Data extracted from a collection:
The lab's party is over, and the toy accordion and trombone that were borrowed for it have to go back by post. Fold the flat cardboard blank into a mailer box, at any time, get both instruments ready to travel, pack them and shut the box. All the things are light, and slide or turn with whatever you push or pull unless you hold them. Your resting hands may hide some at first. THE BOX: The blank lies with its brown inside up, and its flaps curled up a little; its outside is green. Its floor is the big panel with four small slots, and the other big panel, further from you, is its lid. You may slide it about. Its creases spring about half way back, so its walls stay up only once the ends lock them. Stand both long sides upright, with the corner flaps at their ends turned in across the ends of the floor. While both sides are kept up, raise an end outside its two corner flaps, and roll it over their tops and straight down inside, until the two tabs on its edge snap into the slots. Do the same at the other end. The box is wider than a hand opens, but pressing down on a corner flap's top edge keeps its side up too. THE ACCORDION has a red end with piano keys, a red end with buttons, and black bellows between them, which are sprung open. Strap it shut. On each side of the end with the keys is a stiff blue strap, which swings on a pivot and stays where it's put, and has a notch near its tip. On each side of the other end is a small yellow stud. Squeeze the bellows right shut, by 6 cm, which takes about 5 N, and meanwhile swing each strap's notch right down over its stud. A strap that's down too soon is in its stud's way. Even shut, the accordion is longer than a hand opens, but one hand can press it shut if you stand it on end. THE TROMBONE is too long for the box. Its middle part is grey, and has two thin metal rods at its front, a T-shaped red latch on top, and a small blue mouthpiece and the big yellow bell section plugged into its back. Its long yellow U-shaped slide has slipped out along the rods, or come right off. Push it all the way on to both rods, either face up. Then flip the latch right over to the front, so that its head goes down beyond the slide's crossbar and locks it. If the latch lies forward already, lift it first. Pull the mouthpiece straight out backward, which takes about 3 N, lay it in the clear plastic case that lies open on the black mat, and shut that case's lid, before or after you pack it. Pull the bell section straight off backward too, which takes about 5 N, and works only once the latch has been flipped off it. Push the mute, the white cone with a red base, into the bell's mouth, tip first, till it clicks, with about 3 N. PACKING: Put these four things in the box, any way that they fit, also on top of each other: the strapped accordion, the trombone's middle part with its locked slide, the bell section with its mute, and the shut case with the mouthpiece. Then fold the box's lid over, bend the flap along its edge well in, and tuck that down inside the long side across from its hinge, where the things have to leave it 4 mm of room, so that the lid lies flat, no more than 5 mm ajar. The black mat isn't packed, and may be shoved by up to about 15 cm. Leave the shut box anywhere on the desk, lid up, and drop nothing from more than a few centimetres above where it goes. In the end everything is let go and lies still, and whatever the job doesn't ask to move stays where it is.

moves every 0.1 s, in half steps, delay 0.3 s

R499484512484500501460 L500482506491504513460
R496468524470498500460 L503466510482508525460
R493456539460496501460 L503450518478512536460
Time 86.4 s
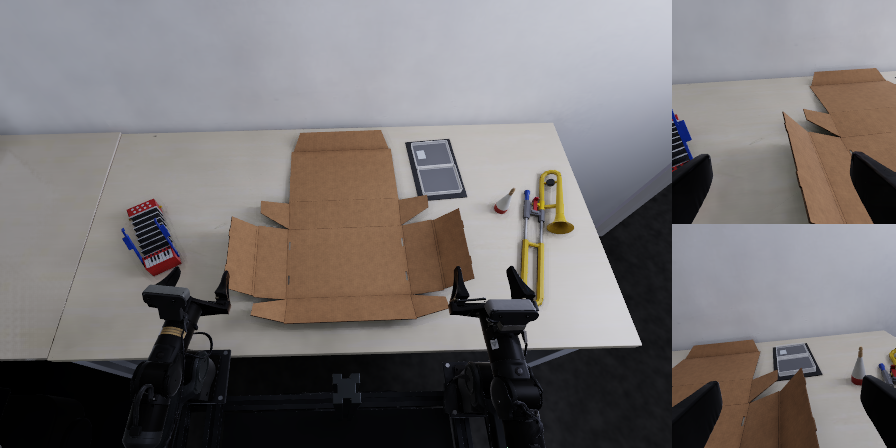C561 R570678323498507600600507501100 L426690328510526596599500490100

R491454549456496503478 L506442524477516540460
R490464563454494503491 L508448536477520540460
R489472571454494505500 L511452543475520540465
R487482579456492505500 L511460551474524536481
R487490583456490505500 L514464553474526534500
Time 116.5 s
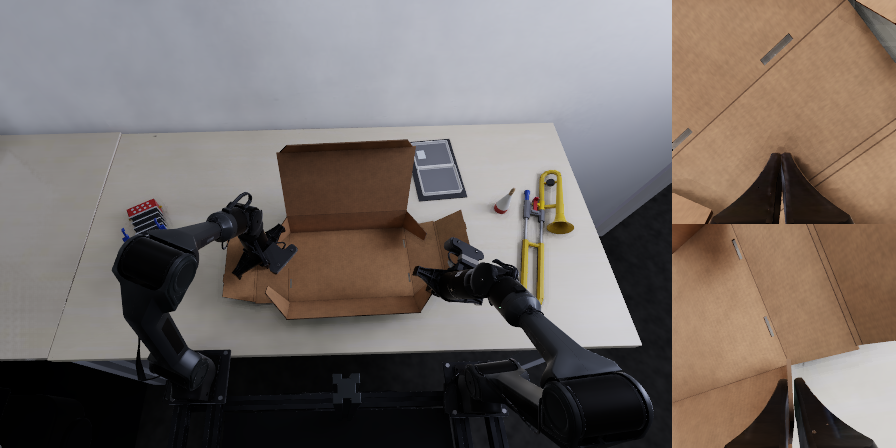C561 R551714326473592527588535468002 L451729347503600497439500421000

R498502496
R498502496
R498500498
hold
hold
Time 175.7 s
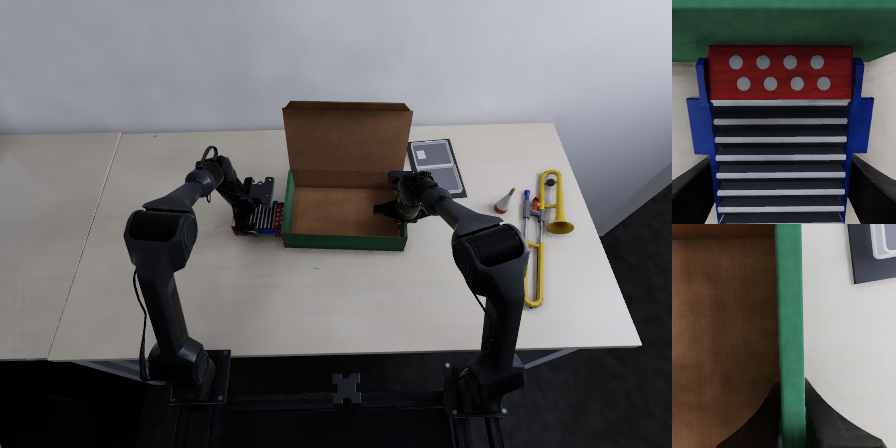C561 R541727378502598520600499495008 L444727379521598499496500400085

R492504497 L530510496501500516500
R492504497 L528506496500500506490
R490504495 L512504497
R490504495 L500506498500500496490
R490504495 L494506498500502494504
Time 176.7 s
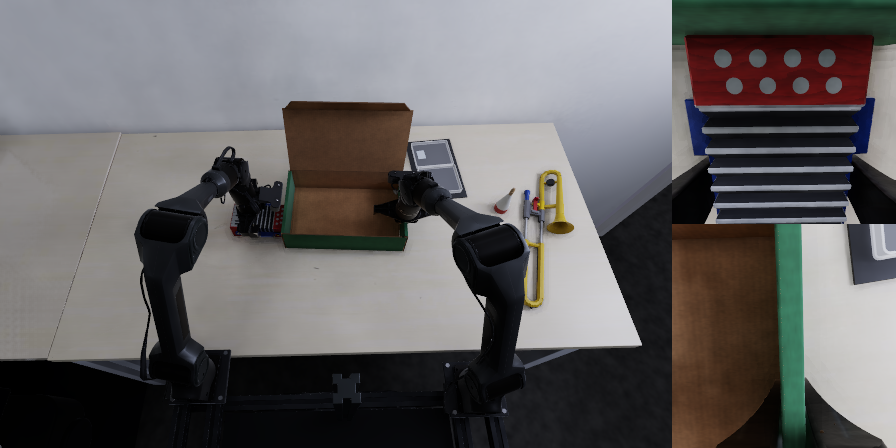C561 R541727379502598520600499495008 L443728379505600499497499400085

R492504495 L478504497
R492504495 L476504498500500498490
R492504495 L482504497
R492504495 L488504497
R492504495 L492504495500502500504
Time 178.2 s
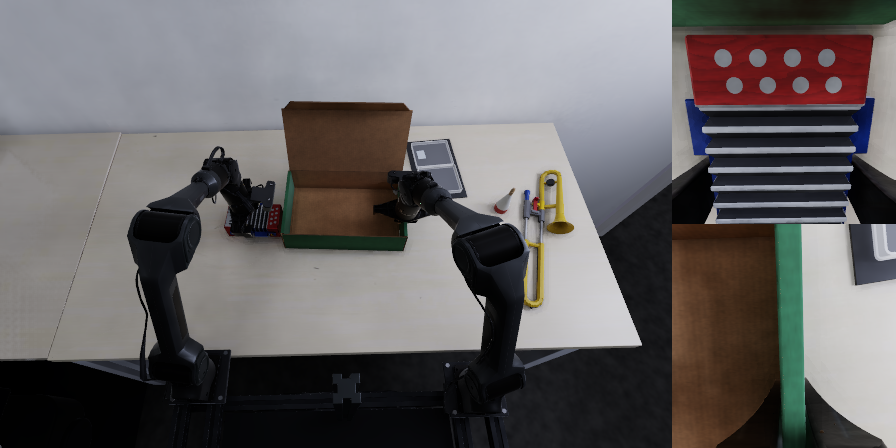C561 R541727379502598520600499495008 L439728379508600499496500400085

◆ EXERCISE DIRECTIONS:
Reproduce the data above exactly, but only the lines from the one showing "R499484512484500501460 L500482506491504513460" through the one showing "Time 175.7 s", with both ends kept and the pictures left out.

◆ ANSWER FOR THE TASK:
R499484512484500501460 L500482506491504513460
R496468524470498500460 L503466510482508525460
R493456539460496501460 L503450518478512536460
Time 86.4 s
C561 R570678323498507600600507501100 L426690328510526596599500490100

R491454549456496503478 L506442524477516540460
R490464563454494503491 L508448536477520540460
R489472571454494505500 L511452543475520540465
R487482579456492505500 L511460551474524536481
R487490583456490505500 L514464553474526534500
Time 116.5 s
C561 R551714326473592527588535468002 L451729347503600497439500421000

R498502496
R498502496
R498500498
hold
hold
Time 175.7 s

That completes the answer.